В ком беспомощная улыбка человека,

Который потерял себя.

Одоление времени — неизбывное стремление человека — начинает казаться доступным именно поэтическому восприятию жизни, в котором, как во всём существе поэта, в душе и теле, хранится онтологическая сакральная память о первозданном бытии, воспринимаемом сквозь и вопреки условия времени — в вечности.

Душу от внешних условий

Освободить я умею:

Пенье — кипение крови

Слышу — и быстро хмелею.

И вещества, мне родного

Где-то на грани томленья

В цепь сочетаются снова

Первоначальные звенья.

Там в беспристрастном эфире

Взвешены сущности наши—

Брошены звёздные гири

На задрожавшие чаши;

И в ликованьи предела

Есть упоение жизни:

Воспоминание тела

О неизменной отчизне.

В Самом Христе он узревал такое единство с неведомым и торжествующе вечным бытием:

Неумолимые слова…

Окаменела Иудея,

И, с каждым мигом тяжелея,

Его поникла голова.

…………………….

И царствовал, и никнул Он,

Как лилия в родимый омут,

И глубина, где стебли тонут,

Торжествовала свой закон.

Здесь не безысходность поэтического переживания евангельского события, Распятия, но, скорее, сознавание победы вечного над временным.
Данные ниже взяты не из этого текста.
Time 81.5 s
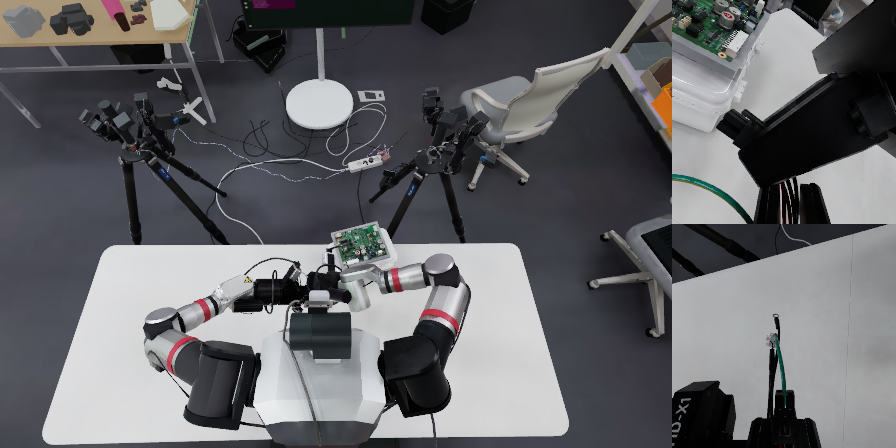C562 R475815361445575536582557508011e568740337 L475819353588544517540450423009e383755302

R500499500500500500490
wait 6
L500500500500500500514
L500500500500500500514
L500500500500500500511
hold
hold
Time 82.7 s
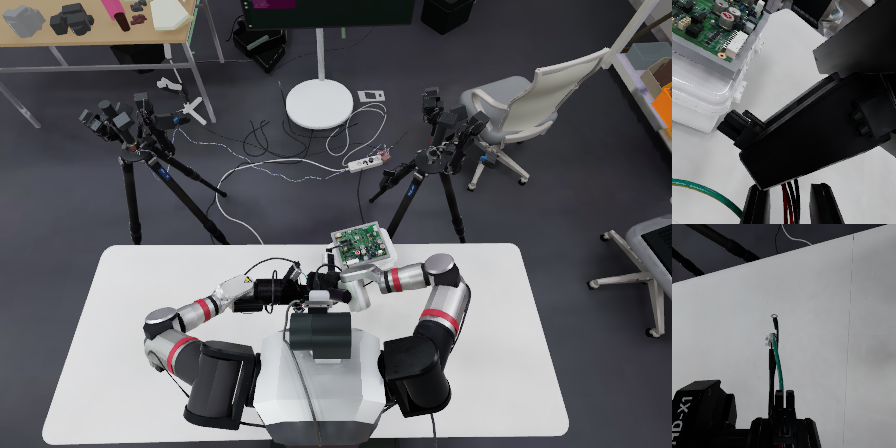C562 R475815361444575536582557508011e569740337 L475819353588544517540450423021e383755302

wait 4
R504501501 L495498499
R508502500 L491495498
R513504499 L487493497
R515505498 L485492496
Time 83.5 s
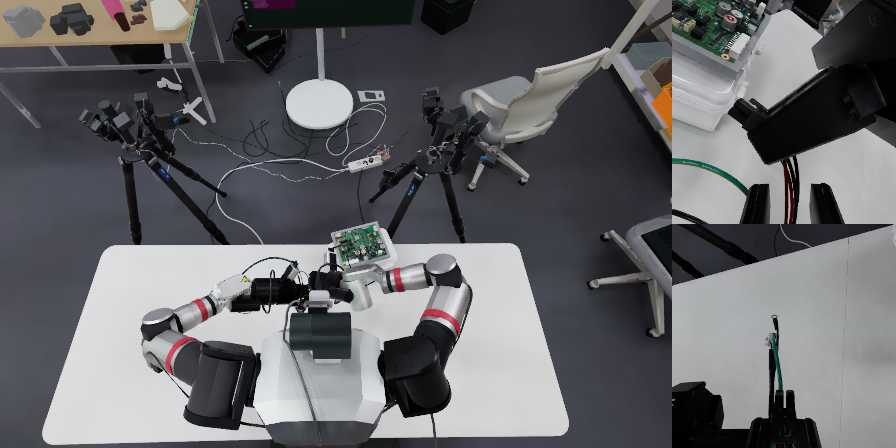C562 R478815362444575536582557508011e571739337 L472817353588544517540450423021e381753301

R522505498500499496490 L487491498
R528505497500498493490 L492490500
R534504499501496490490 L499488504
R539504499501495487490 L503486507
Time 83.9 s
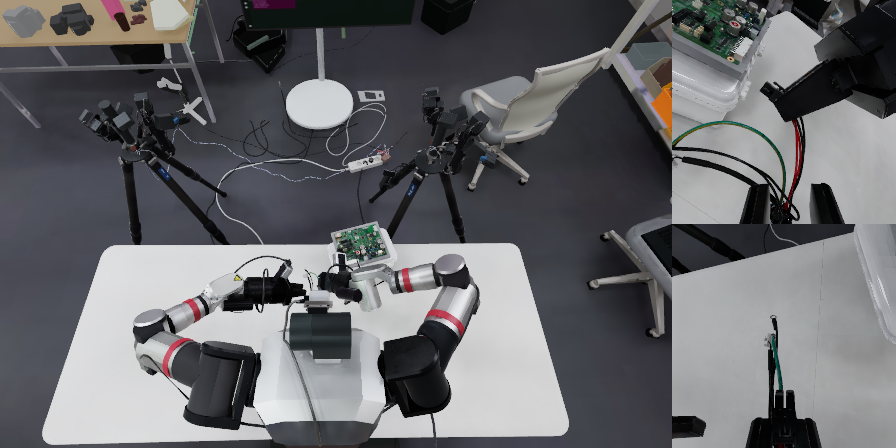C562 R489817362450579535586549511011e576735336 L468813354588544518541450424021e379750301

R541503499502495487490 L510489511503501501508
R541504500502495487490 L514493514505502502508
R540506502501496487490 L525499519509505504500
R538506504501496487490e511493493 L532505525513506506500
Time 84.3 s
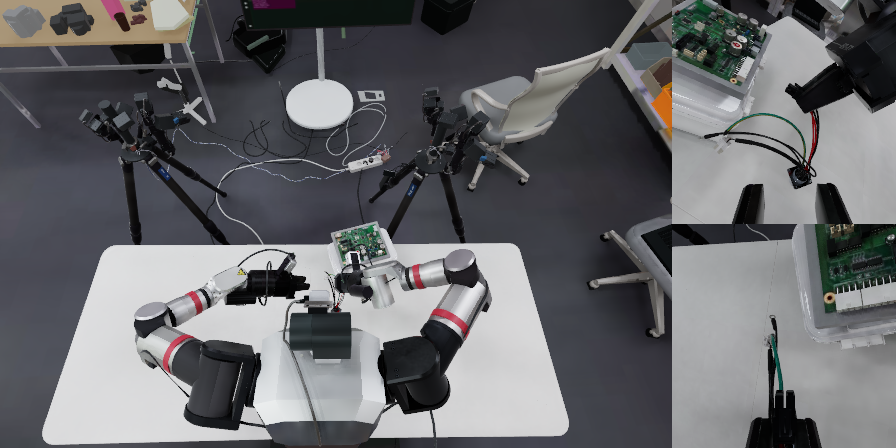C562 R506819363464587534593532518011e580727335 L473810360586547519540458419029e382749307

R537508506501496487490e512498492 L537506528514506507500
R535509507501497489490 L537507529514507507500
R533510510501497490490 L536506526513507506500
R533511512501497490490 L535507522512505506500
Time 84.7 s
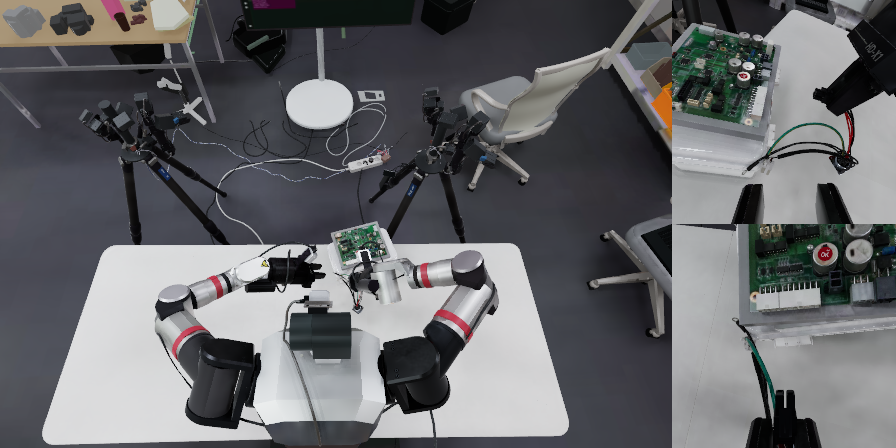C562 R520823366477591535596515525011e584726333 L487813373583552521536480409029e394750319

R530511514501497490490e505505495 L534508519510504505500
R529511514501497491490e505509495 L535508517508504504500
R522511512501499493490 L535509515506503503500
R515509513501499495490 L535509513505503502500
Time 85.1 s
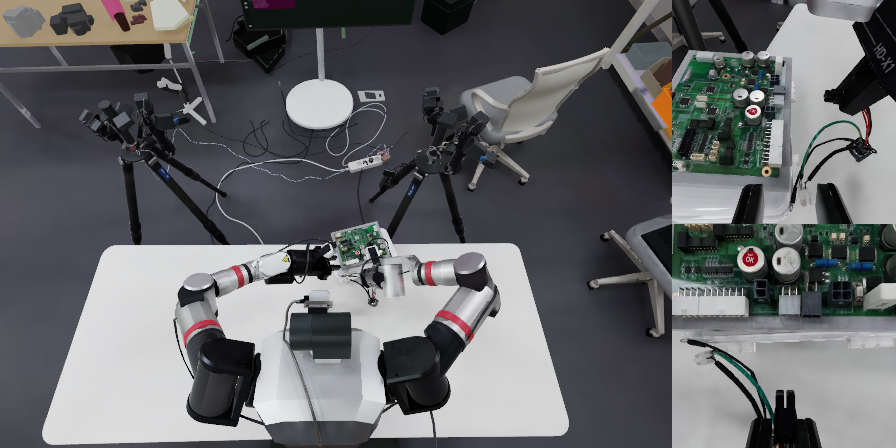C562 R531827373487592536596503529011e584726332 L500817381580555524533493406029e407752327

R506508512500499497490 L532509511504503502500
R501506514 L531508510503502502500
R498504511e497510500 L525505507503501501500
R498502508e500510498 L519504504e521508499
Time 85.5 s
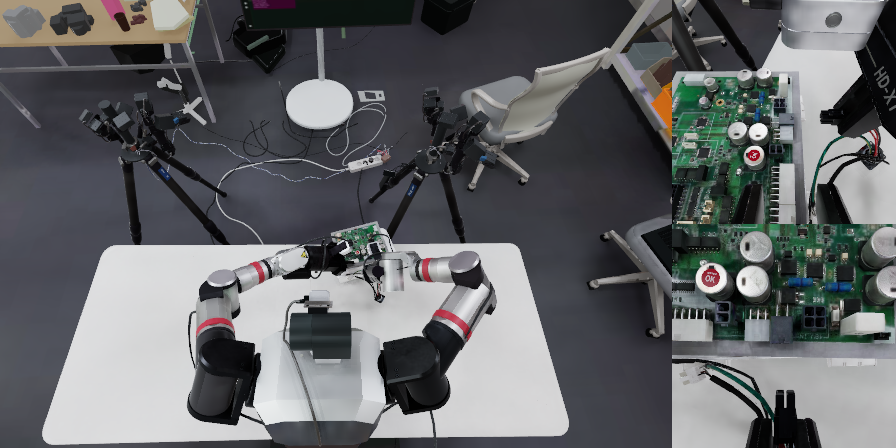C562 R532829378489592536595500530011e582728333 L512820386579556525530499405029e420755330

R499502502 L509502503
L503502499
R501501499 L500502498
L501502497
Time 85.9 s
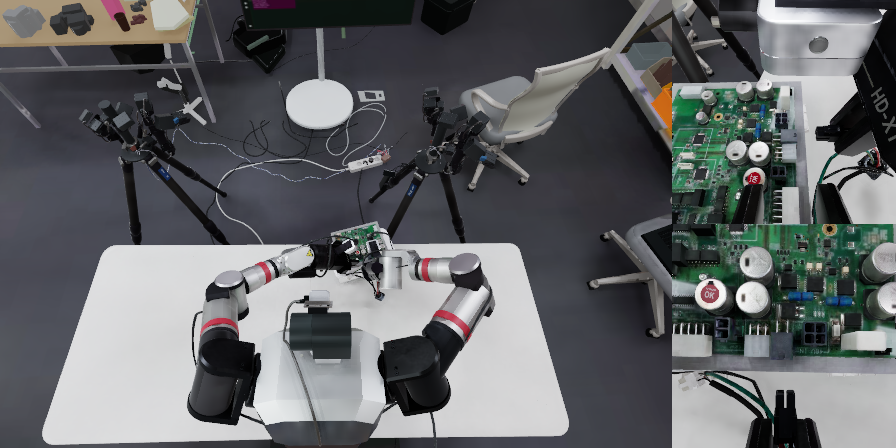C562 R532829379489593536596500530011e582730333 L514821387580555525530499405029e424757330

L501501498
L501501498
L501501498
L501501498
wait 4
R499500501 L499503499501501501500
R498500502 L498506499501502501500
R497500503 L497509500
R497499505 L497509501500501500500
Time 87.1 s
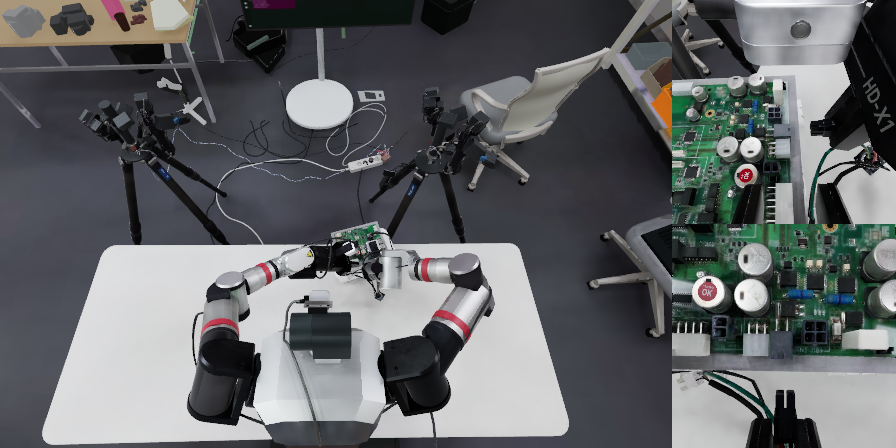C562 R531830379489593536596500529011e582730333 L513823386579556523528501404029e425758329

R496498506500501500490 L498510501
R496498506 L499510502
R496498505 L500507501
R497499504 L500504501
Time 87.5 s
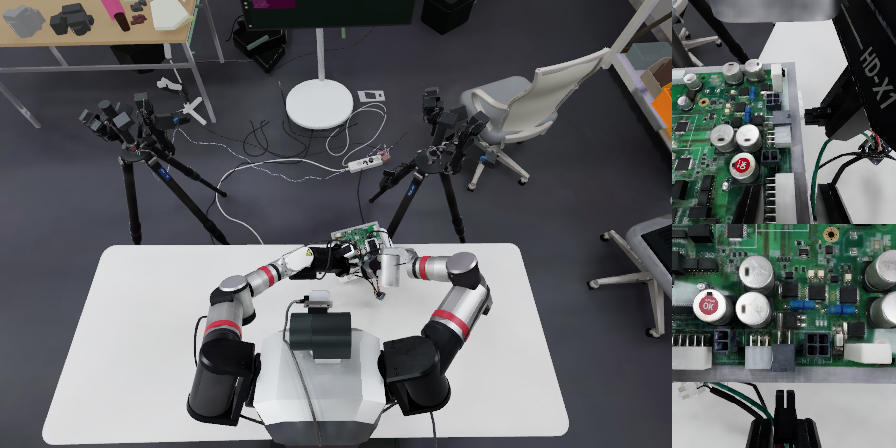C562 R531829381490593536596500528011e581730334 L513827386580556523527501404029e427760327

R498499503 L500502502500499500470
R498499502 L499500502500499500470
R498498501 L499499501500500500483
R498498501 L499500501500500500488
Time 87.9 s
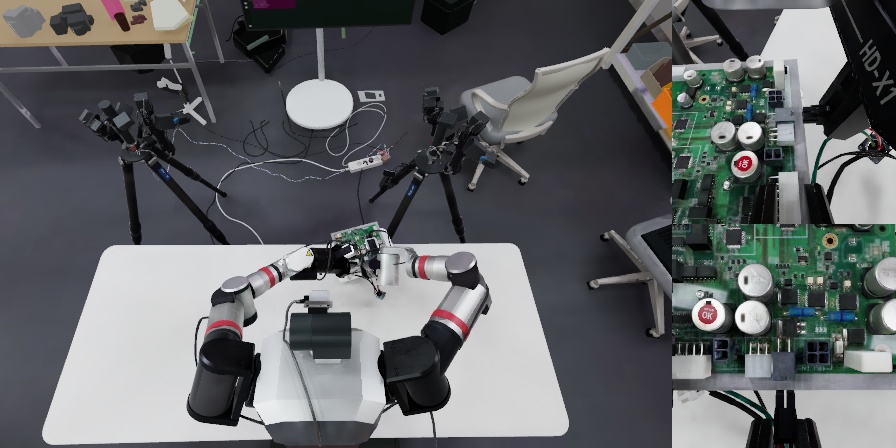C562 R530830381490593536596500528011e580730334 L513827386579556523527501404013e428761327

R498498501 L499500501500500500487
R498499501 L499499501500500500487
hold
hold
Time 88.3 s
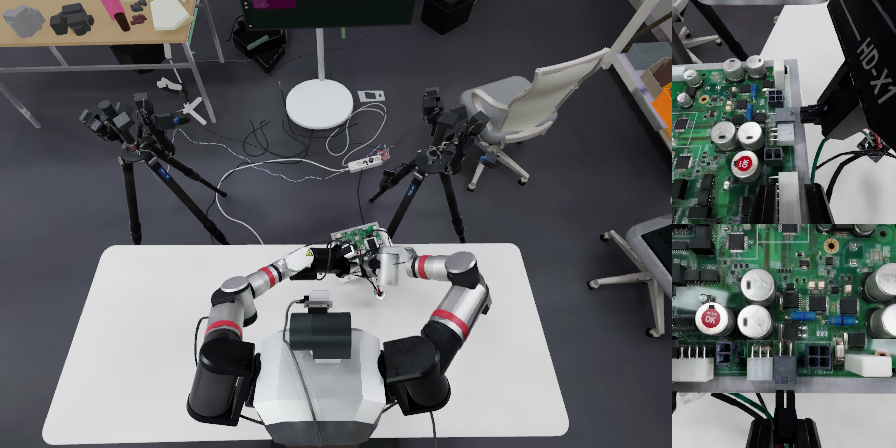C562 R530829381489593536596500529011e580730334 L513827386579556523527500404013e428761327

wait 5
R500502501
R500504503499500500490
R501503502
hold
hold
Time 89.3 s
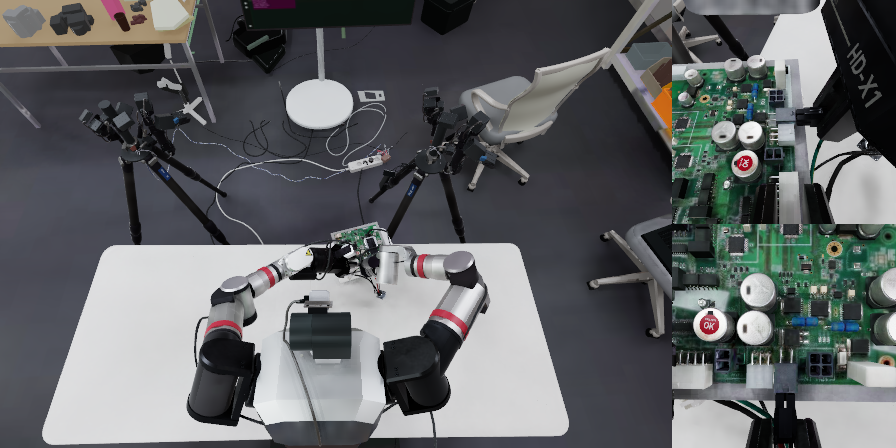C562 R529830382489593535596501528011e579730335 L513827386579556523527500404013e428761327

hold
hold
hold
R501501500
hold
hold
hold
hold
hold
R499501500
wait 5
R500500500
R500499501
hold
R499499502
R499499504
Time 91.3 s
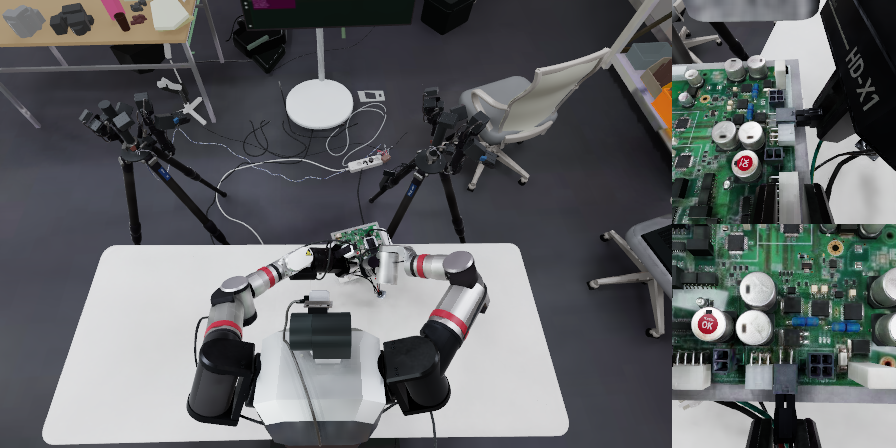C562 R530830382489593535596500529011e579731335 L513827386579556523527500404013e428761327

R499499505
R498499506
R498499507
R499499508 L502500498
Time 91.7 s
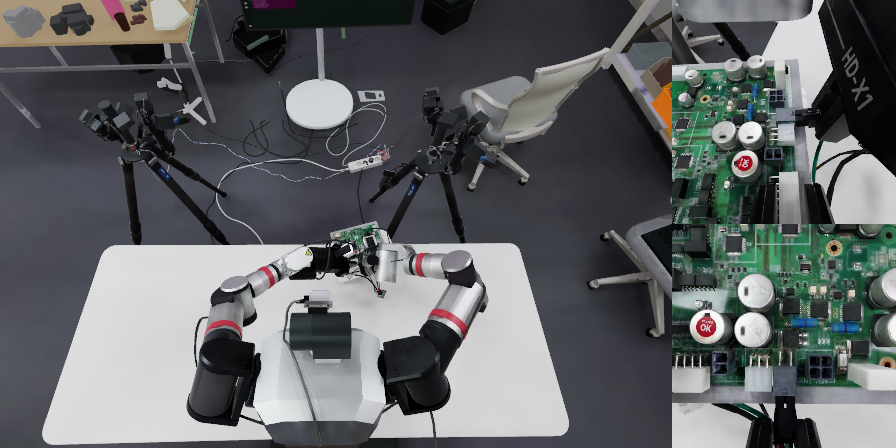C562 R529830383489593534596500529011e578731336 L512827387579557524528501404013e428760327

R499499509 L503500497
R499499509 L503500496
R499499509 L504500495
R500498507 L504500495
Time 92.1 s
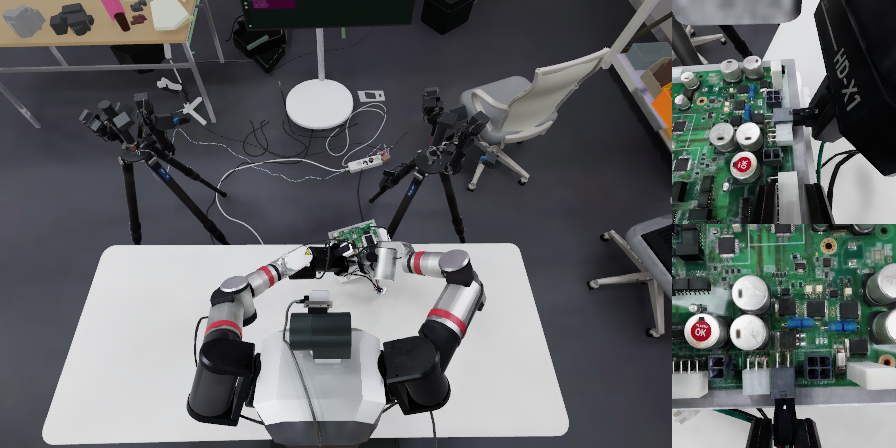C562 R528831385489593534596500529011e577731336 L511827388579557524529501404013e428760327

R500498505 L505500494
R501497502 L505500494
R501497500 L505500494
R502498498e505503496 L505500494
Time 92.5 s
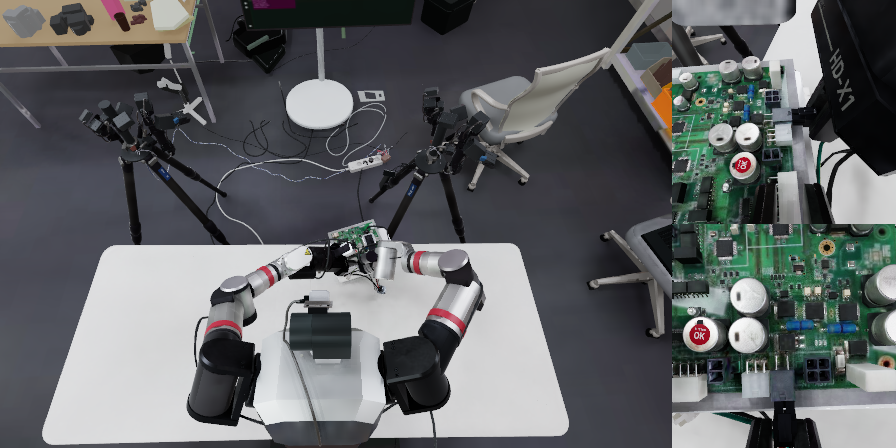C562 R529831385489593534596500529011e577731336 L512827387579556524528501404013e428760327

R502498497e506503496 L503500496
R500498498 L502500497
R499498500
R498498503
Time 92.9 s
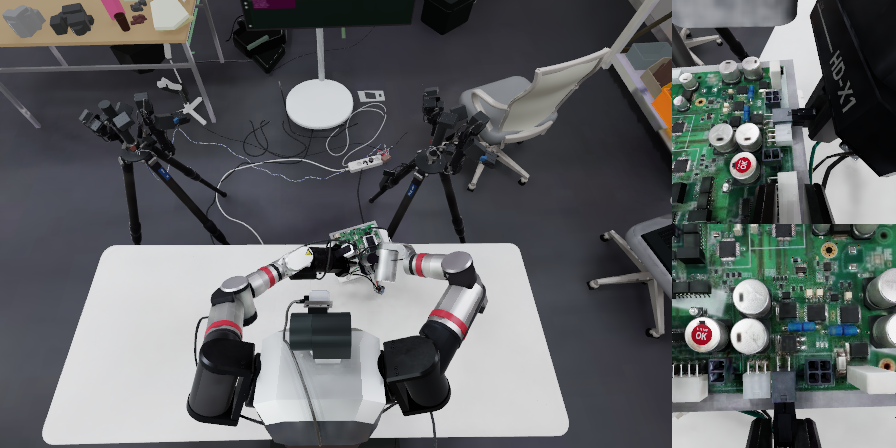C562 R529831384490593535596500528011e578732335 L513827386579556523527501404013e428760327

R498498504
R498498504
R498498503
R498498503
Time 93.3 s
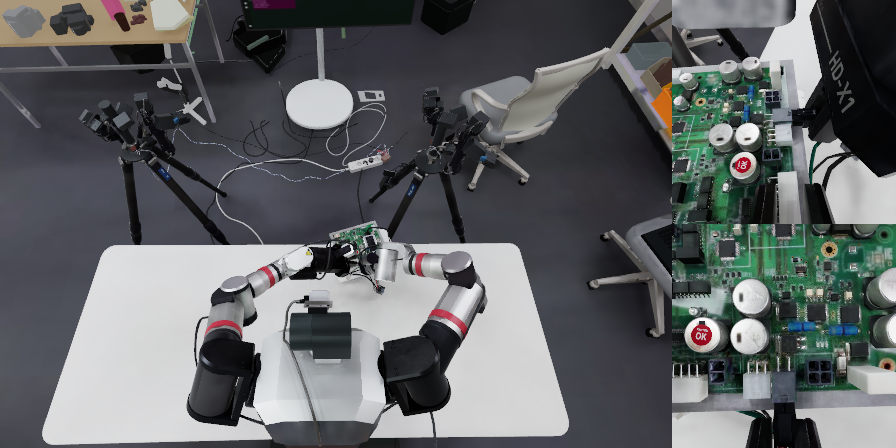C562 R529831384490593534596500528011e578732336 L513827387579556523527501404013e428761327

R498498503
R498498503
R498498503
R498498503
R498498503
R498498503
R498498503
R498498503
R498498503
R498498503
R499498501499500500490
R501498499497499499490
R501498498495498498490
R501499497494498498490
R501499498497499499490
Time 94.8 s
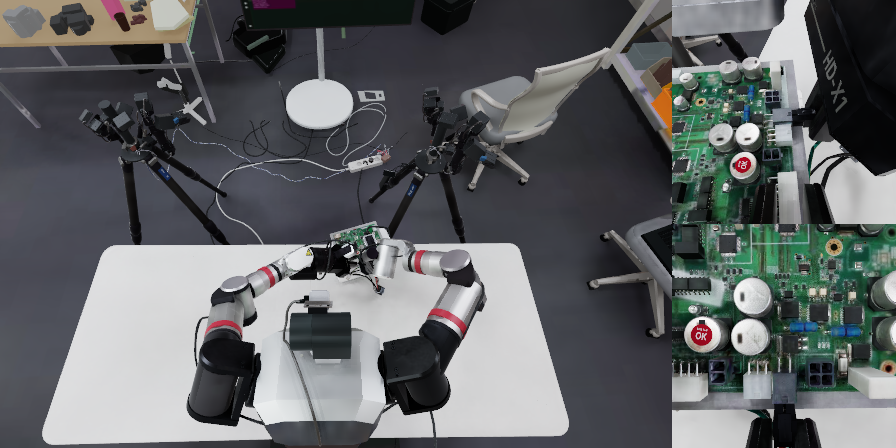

Пошлость же конкретного времени для поэта особенно тягостна. С ироническим отчаянием надрывается душа:

Пора вам знать: я тоже современник—

Я человек эпохи Москвошвея,

Смотрите, как на мне топорщится пиджак,

Как я ступать и говорить умею!

Попробуйте меня от века оторвать,—

Ручаюсь вам, себе свернёте шею!

Вот где главный исток трагедии: в этой необходимости существования внутри пошлости времени.

Конечно, наступившее сталинское время — жестоко, и забыть его постоянное движение невозможно. И трудно отыскать во всей русской поэзии тех лет — невозможно обнаружить более трагичные строки, нежели мандельштамовские:

И всю ночь напролёт жду гостей дорогих,

Шевеля кандалами цепочек дверных.

Но само время это лишь наложило свой гнёт на то, что существовало где-то неизбывно, на непреодолённое чувство соединённости со временем вообще. Поэтому не о времени конкретном главная тоска поэта:

Не сравнивай: живущий несравним.

С каким-то ласковым испугом

Я соглашался с равенством равнин,

И неба круг мне был недугом.

Я обращался к воздуху-слуге,

Ждал от него услуги или вести,

И собирался в путь, и плавал по дуге

Неначинающихся путешествий…

Где больше неба мне — там я бродить готов,

И ясная тоска меня не отпускает

От молодых ещё, воронежских холмов—

К всечеловеческим, яснеющим в Тоскане.

Горнее и дольнее, смутно-духовное и маняще-яснеющее земное («всечеловеческое»?)… Неповторимость личности — в небесном; но вырваться из безликости земного — так страшно, что возможно лишь в бесплотности воображения. Вот где ясная тоска, порождение конкретно-временных токов страха тридцатых годов.